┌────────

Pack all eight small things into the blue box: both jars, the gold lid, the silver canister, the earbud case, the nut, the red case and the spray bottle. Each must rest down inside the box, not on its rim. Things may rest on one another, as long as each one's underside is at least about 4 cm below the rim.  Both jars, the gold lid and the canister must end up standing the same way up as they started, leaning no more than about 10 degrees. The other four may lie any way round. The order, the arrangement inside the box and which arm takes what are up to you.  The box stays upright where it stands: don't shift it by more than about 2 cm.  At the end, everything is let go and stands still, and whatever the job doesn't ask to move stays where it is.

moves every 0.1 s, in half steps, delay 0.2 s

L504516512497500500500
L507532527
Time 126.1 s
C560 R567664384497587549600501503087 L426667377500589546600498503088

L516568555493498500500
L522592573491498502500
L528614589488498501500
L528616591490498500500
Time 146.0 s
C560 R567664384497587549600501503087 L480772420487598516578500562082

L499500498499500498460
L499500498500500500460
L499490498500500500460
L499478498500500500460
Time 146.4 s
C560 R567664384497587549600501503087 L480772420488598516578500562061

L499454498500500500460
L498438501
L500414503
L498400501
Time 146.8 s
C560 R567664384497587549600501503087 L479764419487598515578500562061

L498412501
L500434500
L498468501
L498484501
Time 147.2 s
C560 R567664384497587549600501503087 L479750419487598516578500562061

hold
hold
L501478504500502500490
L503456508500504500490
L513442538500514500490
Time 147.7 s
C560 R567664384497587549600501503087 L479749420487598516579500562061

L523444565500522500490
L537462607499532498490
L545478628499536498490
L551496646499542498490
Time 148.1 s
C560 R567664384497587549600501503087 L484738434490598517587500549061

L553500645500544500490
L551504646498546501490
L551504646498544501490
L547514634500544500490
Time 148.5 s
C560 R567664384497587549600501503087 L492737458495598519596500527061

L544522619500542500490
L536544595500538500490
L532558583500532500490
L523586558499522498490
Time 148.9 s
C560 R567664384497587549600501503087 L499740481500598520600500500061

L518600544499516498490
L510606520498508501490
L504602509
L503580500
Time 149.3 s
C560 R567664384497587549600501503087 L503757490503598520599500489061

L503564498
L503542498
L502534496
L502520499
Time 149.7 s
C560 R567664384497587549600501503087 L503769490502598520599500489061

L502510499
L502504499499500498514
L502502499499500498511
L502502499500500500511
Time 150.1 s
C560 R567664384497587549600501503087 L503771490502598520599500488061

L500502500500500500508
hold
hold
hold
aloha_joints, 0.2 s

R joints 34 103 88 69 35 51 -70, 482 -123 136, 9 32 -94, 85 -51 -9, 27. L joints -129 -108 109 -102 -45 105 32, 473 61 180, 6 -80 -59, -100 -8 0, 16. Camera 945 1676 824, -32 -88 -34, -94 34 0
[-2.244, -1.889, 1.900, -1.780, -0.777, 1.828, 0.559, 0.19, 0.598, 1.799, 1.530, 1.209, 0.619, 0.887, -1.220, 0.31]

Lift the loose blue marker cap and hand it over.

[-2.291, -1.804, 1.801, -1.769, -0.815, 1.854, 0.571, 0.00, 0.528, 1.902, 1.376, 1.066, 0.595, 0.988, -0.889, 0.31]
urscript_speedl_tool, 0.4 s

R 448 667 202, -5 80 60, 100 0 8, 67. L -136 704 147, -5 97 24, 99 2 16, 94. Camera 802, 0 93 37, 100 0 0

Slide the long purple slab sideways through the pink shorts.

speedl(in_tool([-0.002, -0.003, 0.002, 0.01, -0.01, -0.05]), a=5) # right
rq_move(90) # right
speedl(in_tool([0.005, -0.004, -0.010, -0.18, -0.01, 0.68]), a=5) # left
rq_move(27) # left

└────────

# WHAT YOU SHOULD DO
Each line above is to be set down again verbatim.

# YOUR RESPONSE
Pack all eight small things into the blue box: both jars, the gold lid, the silver canister, the earbud case, the nut, the red case and the spray bottle. Each must rest down inside the box, not on its rim. Things may rest on one another, as long as each one's underside is at least about 4 cm below the rim.  Both jars, the gold lid and the canister must end up standing the same way up as they started, leaning no more than about 10 degrees. The other four may lie any way round. The order, the arrangement inside the box and which arm takes what are up to you.  The box stays upright where it stands: don't shift it by more than about 2 cm.  At the end, everything is let go and stands still, and whatever the job doesn't ask to move stays where it is.

moves every 0.1 s, in half steps, delay 0.2 s

L504516512497500500500
L507532527
Time 126.1 s
C560 R567664384497587549600501503087 L426667377500589546600498503088

L516568555493498500500
L522592573491498502500
L528614589488498501500
L528616591490498500500
Time 146.0 s
C560 R567664384497587549600501503087 L480772420487598516578500562082

L499500498499500498460
L499500498500500500460
L499490498500500500460
L499478498500500500460
Time 146.4 s
C560 R567664384497587549600501503087 L480772420488598516578500562061

L499454498500500500460
L498438501
L500414503
L498400501
Time 146.8 s
C560 R567664384497587549600501503087 L479764419487598515578500562061

L498412501
L500434500
L498468501
L498484501
Time 147.2 s
C560 R567664384497587549600501503087 L479750419487598516578500562061

hold
hold
L501478504500502500490
L503456508500504500490
L513442538500514500490
Time 147.7 s
C560 R567664384497587549600501503087 L479749420487598516579500562061

L523444565500522500490
L537462607499532498490
L545478628499536498490
L551496646499542498490
Time 148.1 s
C560 R567664384497587549600501503087 L484738434490598517587500549061

L553500645500544500490
L551504646498546501490
L551504646498544501490
L547514634500544500490
Time 148.5 s
C560 R567664384497587549600501503087 L492737458495598519596500527061

L544522619500542500490
L536544595500538500490
L532558583500532500490
L523586558499522498490
Time 148.9 s
C560 R567664384497587549600501503087 L499740481500598520600500500061

L518600544499516498490
L510606520498508501490
L504602509
L503580500
Time 149.3 s
C560 R567664384497587549600501503087 L503757490503598520599500489061

L503564498
L503542498
L502534496
L502520499
Time 149.7 s
C560 R567664384497587549600501503087 L503769490502598520599500489061

L502510499
L502504499499500498514
L502502499499500498511
L502502499500500500511
Time 150.1 s
C560 R567664384497587549600501503087 L503771490502598520599500488061

L500502500500500500508
hold
hold
hold
aloha_joints, 0.2 s

R joints 34 103 88 69 35 51 -70, 482 -123 136, 9 32 -94, 85 -51 -9, 27. L joints -129 -108 109 -102 -45 105 32, 473 61 180, 6 -80 -59, -100 -8 0, 16. Camera 945 1676 824, -32 -88 -34, -94 34 0
[-2.244, -1.889, 1.900, -1.780, -0.777, 1.828, 0.559, 0.19, 0.598, 1.799, 1.530, 1.209, 0.619, 0.887, -1.220, 0.31]

Lift the loose blue marker cap and hand it over.

[-2.291, -1.804, 1.801, -1.769, -0.815, 1.854, 0.571, 0.00, 0.528, 1.902, 1.376, 1.066, 0.595, 0.988, -0.889, 0.31]
urscript_speedl_tool, 0.4 s

R 448 667 202, -5 80 60, 100 0 8, 67. L -136 704 147, -5 97 24, 99 2 16, 94. Camera 802, 0 93 37, 100 0 0

Slide the long purple slab sideways through the pink shorts.

speedl(in_tool([-0.002, -0.003, 0.002, 0.01, -0.01, -0.05]), a=5) # right
rq_move(90) # right
speedl(in_tool([0.005, -0.004, -0.010, -0.18, -0.01, 0.68]), a=5) # left
rq_move(27) # left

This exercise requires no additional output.